2018-12-19 Thread Samuel Sieb

On 12/19/18 7:59 PM, Marko Vojinovic wrote:

Guys, I'm surprised that this thing is so complicated to design. If I
were to do it, I'd just have the server add a timestamp tag to each
packet, indicating that "this packet is to be played at 09:34:27 GMT",
and send enough packets ahead of time to clients. Each client then
collects enough packets, decodes the data, and plays it according to
the timestamps. Given that, any synchronization issues between the
system clocks of the clients should be handled by NTP, which already
does an excellent job.

Am I missing some obvious problem with such a design?


Most software is designed for people that don't have any idea what NTP 
is. :-)



And I'm also surprised that LMS is the only choice here? Could it
really be true that nobody else implemented anything like this, ever?
Because to me it sounds like a quite common thing to ask for.

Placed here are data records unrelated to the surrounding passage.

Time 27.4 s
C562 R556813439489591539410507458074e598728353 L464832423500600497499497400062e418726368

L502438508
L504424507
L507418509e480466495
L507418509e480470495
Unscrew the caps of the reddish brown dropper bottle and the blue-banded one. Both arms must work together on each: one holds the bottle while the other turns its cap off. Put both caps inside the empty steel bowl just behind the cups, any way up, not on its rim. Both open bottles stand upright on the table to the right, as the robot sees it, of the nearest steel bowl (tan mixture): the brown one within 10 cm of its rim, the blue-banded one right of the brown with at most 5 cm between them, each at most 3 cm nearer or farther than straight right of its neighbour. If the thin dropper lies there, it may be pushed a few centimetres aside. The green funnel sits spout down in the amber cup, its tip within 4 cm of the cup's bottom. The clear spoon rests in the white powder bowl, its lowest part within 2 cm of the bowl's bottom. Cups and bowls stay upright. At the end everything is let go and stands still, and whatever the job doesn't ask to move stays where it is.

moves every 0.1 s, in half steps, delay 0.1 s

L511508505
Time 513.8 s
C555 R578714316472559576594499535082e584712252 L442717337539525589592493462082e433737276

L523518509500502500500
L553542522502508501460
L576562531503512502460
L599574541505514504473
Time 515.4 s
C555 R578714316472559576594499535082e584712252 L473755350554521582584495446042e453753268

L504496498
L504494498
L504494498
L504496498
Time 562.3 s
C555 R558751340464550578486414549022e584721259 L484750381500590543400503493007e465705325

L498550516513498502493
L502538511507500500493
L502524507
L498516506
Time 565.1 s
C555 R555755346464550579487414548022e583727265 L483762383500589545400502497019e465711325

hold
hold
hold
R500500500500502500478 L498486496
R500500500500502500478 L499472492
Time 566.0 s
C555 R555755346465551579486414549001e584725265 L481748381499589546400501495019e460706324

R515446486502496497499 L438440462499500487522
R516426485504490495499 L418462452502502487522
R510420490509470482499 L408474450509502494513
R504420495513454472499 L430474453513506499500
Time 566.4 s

When I
posted the question, I was expecting to receive at least 4-5 different
suggestions, and then people would start fighting over which one is the
most convenient, etc... Instead, I receive only one suggestion (LMS),
and a bunch of responses that what I'm asking for is more or less
impossible to design, which is quite surprising.


I looked for a long time before I found this.  I was starting to work on 
my own solution.  I think the consumer market prefers pre-built 
solutions like the Sonos speakers.  Also, I wonder if most people are 
more interested in personal audio anyway.  They want earbuds, not 
multi-room systems.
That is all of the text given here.